For an extension on a structure or a value, use the following syntax.

% returns a value/expression.

%% injects a statement

    let x = [% ...]
[%% ...]
let y =
let%... z = ... in
match%... ... with
| ...
| ... in

[%% if x]
let x = y
[%% else]
let x = z
[%% endif]

TL;DR Anytime you see [@ ...] [@@ ...] [% ...] [%% ...] it's an OCaml language extension.

Monads

Functional design patterns that allows you to write computation in a very generic way, that removes the need for boilerplate code. Monads allow us to abstract up to a higher level of computation, while taking care of all the glue for us.
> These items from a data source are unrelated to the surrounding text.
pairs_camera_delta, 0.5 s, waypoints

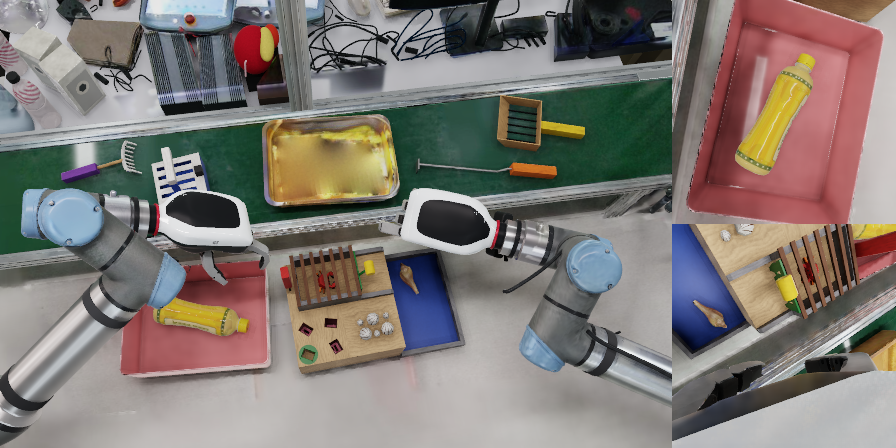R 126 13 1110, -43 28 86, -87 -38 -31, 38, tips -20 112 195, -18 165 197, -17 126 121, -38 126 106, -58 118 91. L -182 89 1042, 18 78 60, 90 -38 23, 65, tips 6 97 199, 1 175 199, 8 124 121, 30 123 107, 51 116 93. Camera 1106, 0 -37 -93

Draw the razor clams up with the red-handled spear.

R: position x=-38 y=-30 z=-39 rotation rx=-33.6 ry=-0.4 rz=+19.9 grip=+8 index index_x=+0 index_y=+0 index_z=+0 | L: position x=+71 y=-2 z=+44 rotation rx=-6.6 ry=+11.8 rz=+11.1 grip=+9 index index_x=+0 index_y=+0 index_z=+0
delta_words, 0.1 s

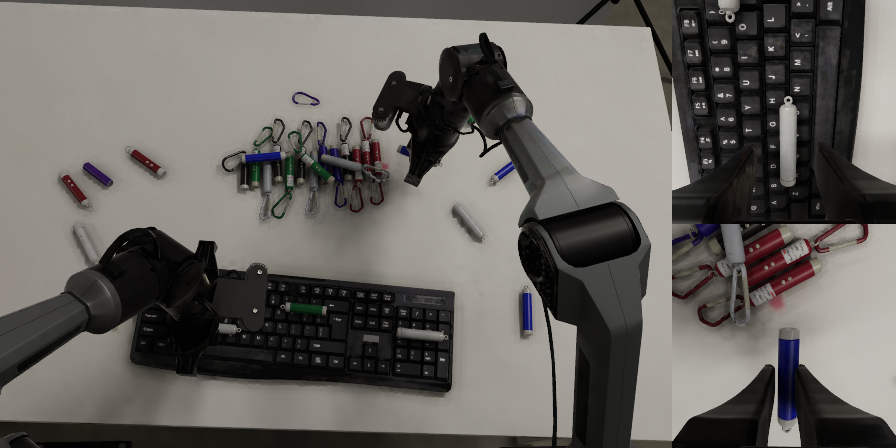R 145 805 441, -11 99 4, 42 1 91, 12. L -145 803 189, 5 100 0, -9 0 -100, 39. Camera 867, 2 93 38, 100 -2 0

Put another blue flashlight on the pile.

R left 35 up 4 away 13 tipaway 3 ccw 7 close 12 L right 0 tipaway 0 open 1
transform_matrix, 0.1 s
In other words, monads are programmable semicolons.

For example consider the following imperative example:

    function example(x) {
if ( x == null ) return null;
x = x + 1;
if ( !isEven(x) ) return null;
return x;
}

This can expressed similarly in functional programming using a monad, using option:

    type a' option =
| None
| Some of 'a

let return x = Some x

(* Bind infix operation, applies f to m *)
let (>>=) m f =
match m with
| Some x -> f x
| None -> None

(**
Map infix operation
Essentially the same as bind, but the inner function unwraps the value.
**)
let (>>|) m f = m >>= (fun x -> return (f x))

Now we an use these primitives to reimplement the imperative example above as follows.

    let add_one = ((+) 1)

let bind_even : int -> int option =
fun x -> if x mod 2 = 0 then Some x else None

let example x = x >>| add_one >>= bind_even;

OCaml has a `ppx` that makes writing monads much easier to follow, using the let syntax.

let%bind x = y in
f x

(* This compiles down to the following *)
y >>= (fun x -> f x)

Essentially, this syntax takes the value from the let statement and places it on the left of the bind infix call, and puts the assignment into a lambda.

Async

Under the hood, async uses Monads. However, ivars are the low-level async primitive. a' Ivar.t is essentially a mutex that can only be filled once. After the value from a computation returns, it then fills the ivar. The rest of the syntactic sugar takes the ivar and passes them through Deferred monads.

A yield function exists, but avoid using it since it has some weird behavior. Instead, operate on the wrapped values that happen in between Deferred bindings.

Custom Helpers

Use these custom helpers:

  • Strict_pipe - wraps pipe and gives certain guarantees around how it can be used.
  • Broadcast_pipe - allows a single pipe to be hooked up to multiple downstream pipes.

Do not use:

  • Async.Pipe operates essentially like a buffer and is unsafe since it has unlimited buffering by default (memory overflow) and some funky behavior around which end of the pipe should do what.
  • Linear_pipe - deprecated in favor of Strict_pipe and Broadcast_pipe.